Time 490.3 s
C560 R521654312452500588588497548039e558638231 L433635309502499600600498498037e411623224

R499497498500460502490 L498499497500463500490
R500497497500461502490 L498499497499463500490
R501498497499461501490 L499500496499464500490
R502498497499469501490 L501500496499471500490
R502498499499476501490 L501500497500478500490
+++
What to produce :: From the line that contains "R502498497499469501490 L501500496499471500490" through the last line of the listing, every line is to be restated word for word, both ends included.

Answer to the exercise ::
R502498497499469501490 L501500496499471500490
R502498499499476501490 L501500497500478500490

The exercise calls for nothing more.